近年では、法人組織になった美容室も増え、休みも週休二日制、休憩もぴっちりと取ることが出来る店も出現している美容業界ですが、個人経営の店などは、まだまだ有給はおろか、週に一度の休みや休憩時間に休憩を取るのもままらなないところも多いようです。
そのため、急に店に来なくなったり、メール1本で店をやめてしまう若い美容師さんも後を絶たないという話を聞くことがあります。雇用者や労働者が不利にならないために存在する「労働基準法」ですが、美容業界の現実は、実質的にその労働基準法が守られていないところが多いようです。中には労働基準法違反で美容室を訴えようとする人もいるようですが、果たして訴えることはできるのでしょうか?
目次
美容師が労働基準法で訴えることはできる?①まず残業代を請求する
朝早くから夜遅くまで働いている美容師さん。会社員のように定時を超えたら「残業代」が出たらどんなにいいかと思ったことはありませんか?
労働基準法では、労働時間は「1週間に40時間、1日に8時間」以上働かせてはいけないという決まりがあります。ただし特例として10人未満の事業所では、「44時間まで」となります。美容室は「商業」に入るため、従業員が10人以下の店ならこの特例に当てはまります。

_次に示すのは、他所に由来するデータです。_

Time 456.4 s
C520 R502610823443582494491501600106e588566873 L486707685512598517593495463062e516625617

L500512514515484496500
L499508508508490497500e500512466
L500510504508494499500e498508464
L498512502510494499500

1週間に44時間ということは、6日勤務として、1日7.3時間です。面貸し以外の多くの美容師さんが間違いなくこれ以上は働いてます。これ以上働いていて、残業代も出ないということは、2.5割増しで残業代を請求できる権利があります。
現に、店側が退職した美容師さんから500万円を請求されたケースもあるようです。
美容師が労働基準法で訴えることはできる?②内容証明で請求書を送る
ひとことに「訴える」と言っても、それは大変な労力となります。まず弁護士費用ですが、訴える金額にもよりますが、民事裁判の訴訟金額が100万円だとしたら着手金、成功報酬などで30~50万円は必要です。しかし、現在では、着手金なしなど良心的なところも出てきています。

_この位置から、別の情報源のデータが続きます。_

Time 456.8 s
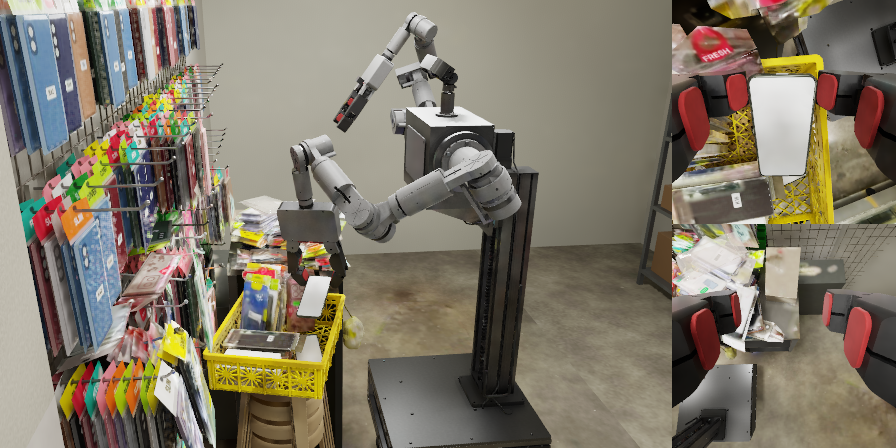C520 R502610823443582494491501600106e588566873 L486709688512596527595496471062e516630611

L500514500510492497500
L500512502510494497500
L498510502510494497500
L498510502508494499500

残業代を払ってもらえない側になると、裁判でないと腹の虫は収まらないと思いますが、まずその前に「内容証明」で残業代を請求してみましょう。それにはタイムカードや、労働時間管理ソフト、メールの送受信などの証拠、それに給料明細、源泉徴収票などが必要となりますので、2年の時効が来る前に請求しましょう。すでに退職していて勤務表などがコピーできないときは、自分でExcelなどで作成したものや、メモなどでもOKです。
こちらもいまでは無料相談ができる弁護士さんなどが増えていますので、多少お金はかかってもプロに任せるのが賢明です。
こちらのほうも弁護士さんに頼んで、美容業界で実際に回収に成功した事例などが報告されています。
美容師が労働基準法で訴えることはできる?③裁判前に出来ること
それでも払ってもらえない場合、労働基準局に行き、まず是正勧告をしてもらいましょう。次に「労働審判」という方法があります。こちらは訴えた側に費用が発生しますが、訴訟に比べると安価です。裁判になる前にこちらで解決する場合も多いようです。
それでもダメな場合は民事裁判となります。こちらは莫大な費用もかかることですし、あくまでも最終決断としたほうがいいでしょう。
まとめ
美容師さんを巡る過酷な労働環境はいまに始まったことではありませんが、昔に比べると気軽に相談できる弁護士さんなどが増えてことで、内容証明で残業代を回収できるケースは増えてきているようです。ただしこちらも費用はかかってしまいますので、できれば労働基準局の「労働審判」で解決するケースが理想です。
夢を持って美容師さんになったあなたが、一刻も早く過酷な労働から開放されますように、また、未払いの残業代も回収できるよう、お力になれれば幸いです。